FP – Les femmes, et a fortiori seules avec ou sans enfant, sont celles qui souffrent le plus de la précarité. Tu dresses le portrait de plusieurs d’entre elles. Quel regard ont-elles sur leur condition ? 

NEM – Très froid, c’est-à-dire qu’elles ont conscience de leurs difficultés mais ne s’apitoient jamais. Elles avancent, font, construisent, avec le peu de moyens : ici une qui s’investit dans l’association de parents d’élèves du quartier, l’autre qui s’engage dans les Gilets Jaunes, une autre qui « rêve » de venir en aide aux autres une fois la retraite prise. Ce sont des femmes investies dans les solidarités autour d’elles. 

FP – Tu es journaliste. Pourquoi avoir décidé de publier un livre, plutôt qu’une enquête dans un journal ? 

NEM – Parce que nous avons souvent besoin de temps et d’espace et que ces deux-là sont de moins en moins possible dans des enquêtes de journaux.

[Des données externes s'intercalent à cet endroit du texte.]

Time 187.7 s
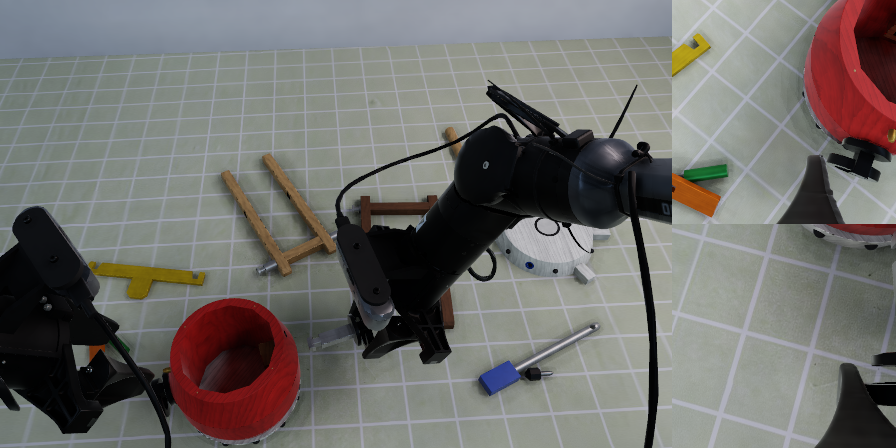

Et puis, c’est un travail assez particulier que j’ai mené ici : c’est à la fois une enquête journalistique faite d’observations de terrain, de recherches, de recueils de témoignages, d’interviews et une introspection personnelle dans mon Romorantin, celui de mon enfance avec celui que je regarde aujourd’hui avec mes yeux d’enfant du pays. Seul le livre me permettait de réaliser ce travail de cette manière. 

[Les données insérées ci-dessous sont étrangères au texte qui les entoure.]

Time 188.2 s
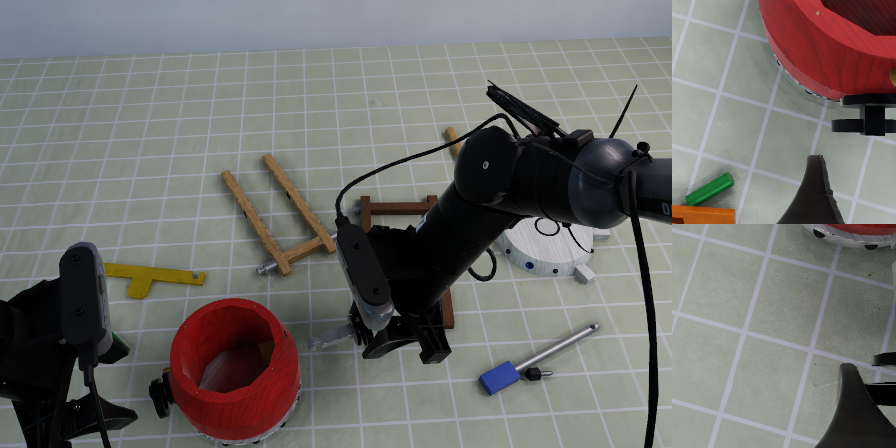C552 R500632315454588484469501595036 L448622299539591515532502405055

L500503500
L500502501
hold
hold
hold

FP – Est-ce que la journaliste que tu es traitera différemment certains sujets, maintenant que tu as mené cette enquête ou publié ce livre ? Formulé autrement, en quoi cette expérience t’a fait évoluer professionnellement (ou pas) ? 

NEM – Je n’ai pas l’impression que ce travail m’a amenée à avoir un regard différent sur ces sujets. En revanche, mon parti pris de revenir dans ma ville pour raconter avec ce double regard de Romorantinaise et de journaliste m’a amenée par définition à raconter le devenir de cette petite ville de manière singulière. Et puis, ce projet m’a donné encore plus envie de documenter ma région d’origine. Jamais je n’avais imaginé que je puisse faire ce travail de journaliste à Romorantin. Pour moi, journaliste, cela voulait dire aller étudier ailleurs, et exercer ailleurs aussi. J’avais imaginé tous les terrains, sauf celui-ci ! Aujourd’hui, j’imagine un tas de reportages, d’enquêtes sur Romorantin, la Sologne, le Loir-et-Cher, je ne cesse de gribouiller à droite à gauche sur des sujets que je connaissais mais que je n’avais pas imaginés dans une dimension journalistique.  Pas besoin d’aller à l’autre bout du monde pour faire son métier de reporter. 

En librairie depuis le 16 octobre 2019. Publié chez L’Iconoclaste. 205 pages, 17 euros.